Tan bien lo hizo que guardó silencio incluso cuando hablar ante tanto micrófono colocado en su boca pudo haber sido la única opción. Tan bien, que cuando Mario en su ocaso regresó al Perú tras ocho años de amor con Isabel, fue ella quien lo acogió dispuesta a hacerle más llevadero el final

Vi el video completo del evento en el que las cámaras enfocaban a la esposa ruborizada, sonriente y con la cabeza ladeada mientras escuchaba cómo el primo al que le había dedicado su vida le guardaba también unas líneas de esa obra. “Sin ella mi vida se hubiera disuelto hace tiempo en un torbellino caótico y no hubieran nacido Álvaro, Gonzalo, Morgana ni los seis nietos que nos prolongan y alegran la existencia. Ella hace todo y todo lo hace bien”. Tan bien lo hizo que guardó silencio incluso cuando hablar ante tanto micrófono colocado en su boca pudo haber sido la única opción.
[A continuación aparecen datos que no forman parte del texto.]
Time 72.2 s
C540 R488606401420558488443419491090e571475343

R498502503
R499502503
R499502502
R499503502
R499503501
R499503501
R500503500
Tan bien, que cuando Mario en su ocaso regresó al Perú tras ocho años de amor con Isabel, fue ella quien lo acogió dispuesta a hacerle más llevadero el final. Los sapos que habrá tragado esa mujer sólo ella los ha masticado. La misma mujer a la que Mario buscó y abrazó en cuanto terminó un discurso que le sobreviviría en el tiempo aquel frío día de invierno en Suecia. La que permaneció a su lado -dicen sus hijos- hasta el último suspiro. Pese a todo. Pese a tanto.

Ya se sabe qué se esconde detrás de un gran hombre: el sacrificio de alguien que aguantó pacientemente mientras él escribía y vivía todas esas vidas que sólo la literatura y un corazón inquieto y salvaje permiten.